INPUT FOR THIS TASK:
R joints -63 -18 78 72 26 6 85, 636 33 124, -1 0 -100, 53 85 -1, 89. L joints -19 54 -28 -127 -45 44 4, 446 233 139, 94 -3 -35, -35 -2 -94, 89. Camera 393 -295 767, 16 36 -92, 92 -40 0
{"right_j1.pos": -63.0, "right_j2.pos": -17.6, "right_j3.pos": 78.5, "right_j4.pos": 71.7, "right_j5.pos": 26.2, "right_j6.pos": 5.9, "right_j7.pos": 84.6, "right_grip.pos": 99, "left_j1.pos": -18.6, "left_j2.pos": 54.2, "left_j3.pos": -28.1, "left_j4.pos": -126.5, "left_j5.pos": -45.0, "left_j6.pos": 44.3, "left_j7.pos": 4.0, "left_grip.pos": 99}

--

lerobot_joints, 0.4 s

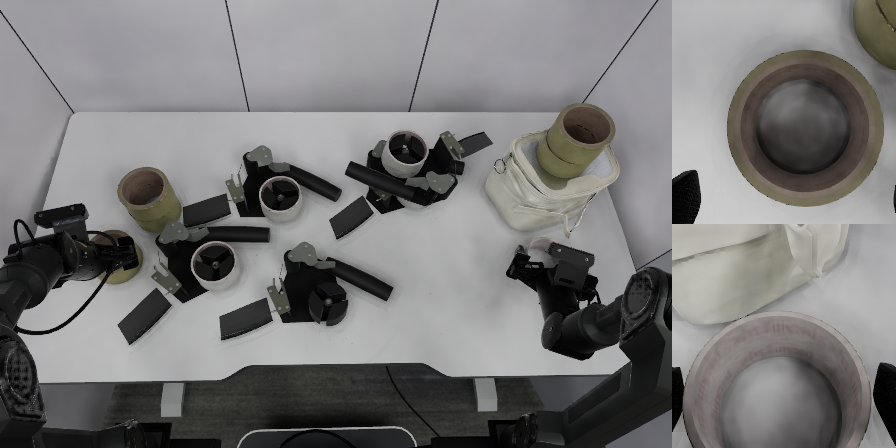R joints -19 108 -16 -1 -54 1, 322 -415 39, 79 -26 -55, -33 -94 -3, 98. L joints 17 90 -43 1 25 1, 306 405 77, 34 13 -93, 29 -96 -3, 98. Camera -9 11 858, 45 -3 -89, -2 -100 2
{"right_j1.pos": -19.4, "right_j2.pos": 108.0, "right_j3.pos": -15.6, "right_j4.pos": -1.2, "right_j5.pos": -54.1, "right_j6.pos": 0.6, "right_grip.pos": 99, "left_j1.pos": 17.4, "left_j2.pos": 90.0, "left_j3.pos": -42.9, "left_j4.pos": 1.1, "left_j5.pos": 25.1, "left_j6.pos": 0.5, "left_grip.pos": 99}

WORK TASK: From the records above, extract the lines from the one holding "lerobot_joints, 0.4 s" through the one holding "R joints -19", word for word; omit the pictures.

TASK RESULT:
lerobot_joints, 0.4 s

R joints -19 108 -16 -1 -54 1, 322 -415 39, 79 -26 -55, -33 -94 -3, 98. L joints 17 90 -43 1 25 1, 306 405 77, 34 13 -93, 29 -96 -3, 98. Camera -9 11 858, 45 -3 -89, -2 -100 2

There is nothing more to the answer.